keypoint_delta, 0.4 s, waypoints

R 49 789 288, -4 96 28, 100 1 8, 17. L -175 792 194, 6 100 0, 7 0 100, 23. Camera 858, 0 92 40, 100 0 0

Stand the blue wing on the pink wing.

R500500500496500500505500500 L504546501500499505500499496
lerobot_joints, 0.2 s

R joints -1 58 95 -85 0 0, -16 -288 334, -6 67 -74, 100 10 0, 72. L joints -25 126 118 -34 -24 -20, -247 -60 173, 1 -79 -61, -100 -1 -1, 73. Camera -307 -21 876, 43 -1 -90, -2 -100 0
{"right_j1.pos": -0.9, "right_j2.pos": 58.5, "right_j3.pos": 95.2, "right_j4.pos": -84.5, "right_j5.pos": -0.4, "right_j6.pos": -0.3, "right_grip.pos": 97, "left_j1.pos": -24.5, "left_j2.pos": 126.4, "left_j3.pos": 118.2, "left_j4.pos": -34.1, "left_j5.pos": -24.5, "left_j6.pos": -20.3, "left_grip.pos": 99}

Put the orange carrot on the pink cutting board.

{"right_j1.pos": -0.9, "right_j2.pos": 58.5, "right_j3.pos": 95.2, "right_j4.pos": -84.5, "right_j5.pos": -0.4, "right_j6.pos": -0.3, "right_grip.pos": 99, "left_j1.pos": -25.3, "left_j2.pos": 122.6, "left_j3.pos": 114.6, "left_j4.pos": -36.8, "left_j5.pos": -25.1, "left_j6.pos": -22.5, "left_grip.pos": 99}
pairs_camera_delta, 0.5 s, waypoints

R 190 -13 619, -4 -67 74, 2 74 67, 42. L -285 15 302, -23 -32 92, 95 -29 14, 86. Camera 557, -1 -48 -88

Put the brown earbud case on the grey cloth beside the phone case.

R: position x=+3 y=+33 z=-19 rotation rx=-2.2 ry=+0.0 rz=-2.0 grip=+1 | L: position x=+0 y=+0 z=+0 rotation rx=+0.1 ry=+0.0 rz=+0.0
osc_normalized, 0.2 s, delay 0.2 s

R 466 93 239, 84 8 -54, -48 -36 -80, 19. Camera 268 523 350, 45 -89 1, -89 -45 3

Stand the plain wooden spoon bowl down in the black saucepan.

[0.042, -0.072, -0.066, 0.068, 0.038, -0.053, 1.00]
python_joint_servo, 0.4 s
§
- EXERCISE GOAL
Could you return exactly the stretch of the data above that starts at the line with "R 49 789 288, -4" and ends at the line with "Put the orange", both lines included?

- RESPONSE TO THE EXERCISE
R 49 789 288, -4 96 28, 100 1 8, 17. L -175 792 194, 6 100 0, 7 0 100, 23. Camera 858, 0 92 40, 100 0 0

Stand the blue wing on the pink wing.

R500500500496500500505500500 L504546501500499505500499496
lerobot_joints, 0.2 s

R joints -1 58 95 -85 0 0, -16 -288 334, -6 67 -74, 100 10 0, 72. L joints -25 126 118 -34 -24 -20, -247 -60 173, 1 -79 -61, -100 -1 -1, 73. Camera -307 -21 876, 43 -1 -90, -2 -100 0
{"right_j1.pos": -0.9, "right_j2.pos": 58.5, "right_j3.pos": 95.2, "right_j4.pos": -84.5, "right_j5.pos": -0.4, "right_j6.pos": -0.3, "right_grip.pos": 97, "left_j1.pos": -24.5, "left_j2.pos": 126.4, "left_j3.pos": 118.2, "left_j4.pos": -34.1, "left_j5.pos": -24.5, "left_j6.pos": -20.3, "left_grip.pos": 99}

Put the orange carrot on the pink cutting board.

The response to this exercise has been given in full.